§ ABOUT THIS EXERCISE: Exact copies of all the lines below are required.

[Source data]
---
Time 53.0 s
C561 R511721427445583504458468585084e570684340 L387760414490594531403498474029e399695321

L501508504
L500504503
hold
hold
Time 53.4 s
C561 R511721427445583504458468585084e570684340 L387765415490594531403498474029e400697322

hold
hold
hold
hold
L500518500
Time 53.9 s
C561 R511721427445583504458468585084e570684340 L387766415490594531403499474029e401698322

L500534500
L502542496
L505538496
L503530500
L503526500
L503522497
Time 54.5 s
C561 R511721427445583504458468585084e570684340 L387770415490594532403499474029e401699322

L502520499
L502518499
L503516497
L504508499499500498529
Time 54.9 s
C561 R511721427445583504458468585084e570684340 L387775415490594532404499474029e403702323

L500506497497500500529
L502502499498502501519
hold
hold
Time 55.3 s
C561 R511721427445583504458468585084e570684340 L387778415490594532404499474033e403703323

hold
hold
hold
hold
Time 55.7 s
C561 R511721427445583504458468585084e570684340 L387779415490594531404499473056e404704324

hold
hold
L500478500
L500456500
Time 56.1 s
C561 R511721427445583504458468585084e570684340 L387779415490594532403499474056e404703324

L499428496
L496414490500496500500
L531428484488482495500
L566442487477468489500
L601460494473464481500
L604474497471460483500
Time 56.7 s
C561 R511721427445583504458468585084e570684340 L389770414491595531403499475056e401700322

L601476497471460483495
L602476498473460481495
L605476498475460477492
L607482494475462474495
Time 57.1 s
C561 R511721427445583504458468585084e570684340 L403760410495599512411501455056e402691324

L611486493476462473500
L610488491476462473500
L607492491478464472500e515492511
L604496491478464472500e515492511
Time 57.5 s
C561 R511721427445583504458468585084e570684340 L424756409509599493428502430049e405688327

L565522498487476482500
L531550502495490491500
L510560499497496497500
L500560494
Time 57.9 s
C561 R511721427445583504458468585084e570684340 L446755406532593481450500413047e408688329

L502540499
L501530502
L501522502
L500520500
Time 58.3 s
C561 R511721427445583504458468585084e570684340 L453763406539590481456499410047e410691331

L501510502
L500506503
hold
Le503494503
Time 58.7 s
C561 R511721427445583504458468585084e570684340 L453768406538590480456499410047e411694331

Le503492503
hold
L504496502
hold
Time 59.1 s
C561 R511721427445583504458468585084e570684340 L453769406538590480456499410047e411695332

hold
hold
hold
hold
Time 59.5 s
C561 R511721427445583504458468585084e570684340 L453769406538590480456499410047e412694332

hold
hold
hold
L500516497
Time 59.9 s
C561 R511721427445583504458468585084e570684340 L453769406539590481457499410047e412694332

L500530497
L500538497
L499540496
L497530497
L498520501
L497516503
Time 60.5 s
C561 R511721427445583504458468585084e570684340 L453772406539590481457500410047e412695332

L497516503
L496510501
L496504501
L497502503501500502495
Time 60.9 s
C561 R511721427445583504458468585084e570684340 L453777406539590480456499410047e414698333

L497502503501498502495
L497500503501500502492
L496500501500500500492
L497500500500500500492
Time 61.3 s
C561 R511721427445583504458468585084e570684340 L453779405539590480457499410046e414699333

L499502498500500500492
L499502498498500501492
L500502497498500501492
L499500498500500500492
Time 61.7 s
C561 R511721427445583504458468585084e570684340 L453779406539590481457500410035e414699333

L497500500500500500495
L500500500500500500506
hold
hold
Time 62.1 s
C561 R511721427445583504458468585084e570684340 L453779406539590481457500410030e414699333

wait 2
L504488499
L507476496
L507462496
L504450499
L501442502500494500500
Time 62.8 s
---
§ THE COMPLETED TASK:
Time 53.0 s
C561 R511721427445583504458468585084e570684340 L387760414490594531403498474029e399695321

L501508504
L500504503
hold
hold
Time 53.4 s
C561 R511721427445583504458468585084e570684340 L387765415490594531403498474029e400697322

hold
hold
hold
hold
L500518500
Time 53.9 s
C561 R511721427445583504458468585084e570684340 L387766415490594531403499474029e401698322

L500534500
L502542496
L505538496
L503530500
L503526500
L503522497
Time 54.5 s
C561 R511721427445583504458468585084e570684340 L387770415490594532403499474029e401699322

L502520499
L502518499
L503516497
L504508499499500498529
Time 54.9 s
C561 R511721427445583504458468585084e570684340 L387775415490594532404499474029e403702323

L500506497497500500529
L502502499498502501519
hold
hold
Time 55.3 s
C561 R511721427445583504458468585084e570684340 L387778415490594532404499474033e403703323

hold
hold
hold
hold
Time 55.7 s
C561 R511721427445583504458468585084e570684340 L387779415490594531404499473056e404704324

hold
hold
L500478500
L500456500
Time 56.1 s
C561 R511721427445583504458468585084e570684340 L387779415490594532403499474056e404703324

L499428496
L496414490500496500500
L531428484488482495500
L566442487477468489500
L601460494473464481500
L604474497471460483500
Time 56.7 s
C561 R511721427445583504458468585084e570684340 L389770414491595531403499475056e401700322

L601476497471460483495
L602476498473460481495
L605476498475460477492
L607482494475462474495
Time 57.1 s
C561 R511721427445583504458468585084e570684340 L403760410495599512411501455056e402691324

L611486493476462473500
L610488491476462473500
L607492491478464472500e515492511
L604496491478464472500e515492511
Time 57.5 s
C561 R511721427445583504458468585084e570684340 L424756409509599493428502430049e405688327

L565522498487476482500
L531550502495490491500
L510560499497496497500
L500560494
Time 57.9 s
C561 R511721427445583504458468585084e570684340 L446755406532593481450500413047e408688329

L502540499
L501530502
L501522502
L500520500
Time 58.3 s
C561 R511721427445583504458468585084e570684340 L453763406539590481456499410047e410691331

L501510502
L500506503
hold
Le503494503
Time 58.7 s
C561 R511721427445583504458468585084e570684340 L453768406538590480456499410047e411694331

Le503492503
hold
L504496502
hold
Time 59.1 s
C561 R511721427445583504458468585084e570684340 L453769406538590480456499410047e411695332

hold
hold
hold
hold
Time 59.5 s
C561 R511721427445583504458468585084e570684340 L453769406538590480456499410047e412694332

hold
hold
hold
L500516497
Time 59.9 s
C561 R511721427445583504458468585084e570684340 L453769406539590481457499410047e412694332

L500530497
L500538497
L499540496
L497530497
L498520501
L497516503
Time 60.5 s
C561 R511721427445583504458468585084e570684340 L453772406539590481457500410047e412695332

L497516503
L496510501
L496504501
L497502503501500502495
Time 60.9 s
C561 R511721427445583504458468585084e570684340 L453777406539590480456499410047e414698333

L497502503501498502495
L497500503501500502492
L496500501500500500492
L497500500500500500492
Time 61.3 s
C561 R511721427445583504458468585084e570684340 L453779405539590480457499410046e414699333

L499502498500500500492
L499502498498500501492
L500502497498500501492
L499500498500500500492
Time 61.7 s
C561 R511721427445583504458468585084e570684340 L453779406539590481457500410035e414699333

L497500500500500500495
L500500500500500500506
hold
hold
Time 62.1 s
C561 R511721427445583504458468585084e570684340 L453779406539590481457500410030e414699333

wait 2
L504488499
L507476496
L507462496
L504450499
L501442502500494500500
Time 62.8 s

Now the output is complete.